By Rich Lowry
Friday, October 02, 2020
‘If you want to make God laugh,” Woody Allen once
famously said, paraphrasing a Yiddish proverb, “tell him about your plans.”
That’s not an issue for President Donald Trump, at least
not on health care.
He’s been promising a health care plan since he started
running for president, often with superlative adjectives attached, and yet
never produced one. His lack of a proposal was a stumbling block in Tuesday’s
debate and plays into a broader, long-standing Republican vulnerability on
health care.
Polling tends to show that, far and away, the three most
important issues to voters are the economy, COVID-19, and health care. Trump
leads on the economy and trails on the other two. To the extent that issues
play a role in a Trump defeat in November, health care will have had some hand
in it. He has done little to inoculate himself and, in fact, has further
exposed himself.
His administration backs a lawsuit that seeks to strike
down Obamacare, including its popular protections for people with preexisting
conditions. This allows Democrats to say — and they say it all the time — that
he wants to destroy Obamacare.
Never mind that the suit is very unlikely to succeed. The
background is that in a previous case, the Supreme Court upheld the individual
mandate in Obamacare as a tax. Then, Congress zeroed out the tax. The current
case argues that the individual mandate therefore can no longer be upheld as a
tax and further — this is the real stretch — that if this now toothless mandate
is thrown out, the rest of the law has to go as well. There’s no reason to
believe that the conservative justices would undertake this legal adventure.
This makes the politics a worst-of-both-worlds scenario
for the White House. By backing the suit, it opens itself up to the attack
before the election that it will eliminate protections for preexisting
conditions, without having any realistic chance of winning when the court takes
up the case after the election.
It would help at least to have a plan, and that’s Trump’s
instinct. But his supposedly imminent health care plan has become as meaningful
as the various versions of “infrastructure week.”

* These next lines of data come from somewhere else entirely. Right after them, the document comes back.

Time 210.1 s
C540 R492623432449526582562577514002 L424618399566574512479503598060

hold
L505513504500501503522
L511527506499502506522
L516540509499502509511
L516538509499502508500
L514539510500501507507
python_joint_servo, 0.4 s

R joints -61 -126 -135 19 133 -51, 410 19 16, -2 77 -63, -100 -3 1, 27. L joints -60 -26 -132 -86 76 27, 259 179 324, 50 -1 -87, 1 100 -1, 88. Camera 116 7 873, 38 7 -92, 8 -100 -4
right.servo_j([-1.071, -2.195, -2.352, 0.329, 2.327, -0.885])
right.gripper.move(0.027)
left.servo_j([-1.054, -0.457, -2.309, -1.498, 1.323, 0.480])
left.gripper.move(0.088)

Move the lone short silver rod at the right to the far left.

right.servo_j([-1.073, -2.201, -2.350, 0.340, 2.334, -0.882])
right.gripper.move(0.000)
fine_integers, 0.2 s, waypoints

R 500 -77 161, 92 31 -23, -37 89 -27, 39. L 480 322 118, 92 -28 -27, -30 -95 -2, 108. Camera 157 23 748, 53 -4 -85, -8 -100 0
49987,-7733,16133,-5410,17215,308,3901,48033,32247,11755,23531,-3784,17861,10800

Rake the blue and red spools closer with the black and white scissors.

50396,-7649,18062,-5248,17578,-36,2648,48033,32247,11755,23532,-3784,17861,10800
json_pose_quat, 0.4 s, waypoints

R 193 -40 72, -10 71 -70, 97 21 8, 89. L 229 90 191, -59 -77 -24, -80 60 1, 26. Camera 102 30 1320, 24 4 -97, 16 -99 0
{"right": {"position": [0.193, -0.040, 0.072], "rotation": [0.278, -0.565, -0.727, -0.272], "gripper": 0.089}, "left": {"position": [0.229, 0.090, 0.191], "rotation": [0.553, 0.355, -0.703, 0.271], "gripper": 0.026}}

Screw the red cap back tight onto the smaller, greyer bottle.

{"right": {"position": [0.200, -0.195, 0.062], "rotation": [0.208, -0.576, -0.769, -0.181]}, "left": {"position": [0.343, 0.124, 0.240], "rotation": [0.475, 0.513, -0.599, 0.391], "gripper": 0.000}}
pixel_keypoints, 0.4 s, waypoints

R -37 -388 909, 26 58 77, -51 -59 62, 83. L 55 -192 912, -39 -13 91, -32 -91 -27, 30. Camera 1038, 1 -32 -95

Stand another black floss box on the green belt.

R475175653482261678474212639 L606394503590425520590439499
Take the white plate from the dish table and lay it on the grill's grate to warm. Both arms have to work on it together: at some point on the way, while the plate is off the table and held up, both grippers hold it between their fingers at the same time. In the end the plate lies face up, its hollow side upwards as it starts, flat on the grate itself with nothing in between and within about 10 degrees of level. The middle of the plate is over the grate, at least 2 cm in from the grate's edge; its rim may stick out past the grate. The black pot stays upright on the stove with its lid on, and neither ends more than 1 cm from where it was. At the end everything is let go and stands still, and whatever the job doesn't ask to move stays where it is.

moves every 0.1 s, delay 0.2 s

Coming up with a health care plan is not like, say,
promising to create 10 million jobs, a pledge that would depend on
circumstances not fully under any president’s control. Drafting one, at bottom,
requires only a consensus among some wonks, a word-processing program, and a
printer.
No one would have bet at the outset that the
administration would have in hand two historic Middle East agreements — namely,
the United Arab Emirates and Bahrain normalizing relations with Israel — before
having one health care plan. But here we are.
It’s not as though there aren’t options (and it should be
noted that the administration has adopted worthy, piecemeal changes to the
health-care system). A plan from The Heritage Foundation is tailor-made to be
picked up by the administration. In fact, it’s been promoted in an op-ed
titled, “A
Health Plan for President Trump.”
But the administration has remained divided, with one
faction reflecting vintage Tea Party thinking that no Obamacare replacement is
necessary. In addition, health-care policy inevitably involves trade-offs that
are all politically perilous.
So the path of least resistance is to commit to nothing.
The administration has instead offered up an executive order pledging to cover
people with preexisting conditions. The president has touted this as a historic
act, even though it’s only a more official version of Trump’s prior promises.
The president is more populist, both in manner and
substance, than his Republican predecessors. But health care is an area where
his populism is insufficiently realized. Seeking to repeal Obamacare without
bothering to tell people how it’s going to be improved on is what you’d expect
from a stereotypical Republican.
God might scoff, but it’d be better to have a plan.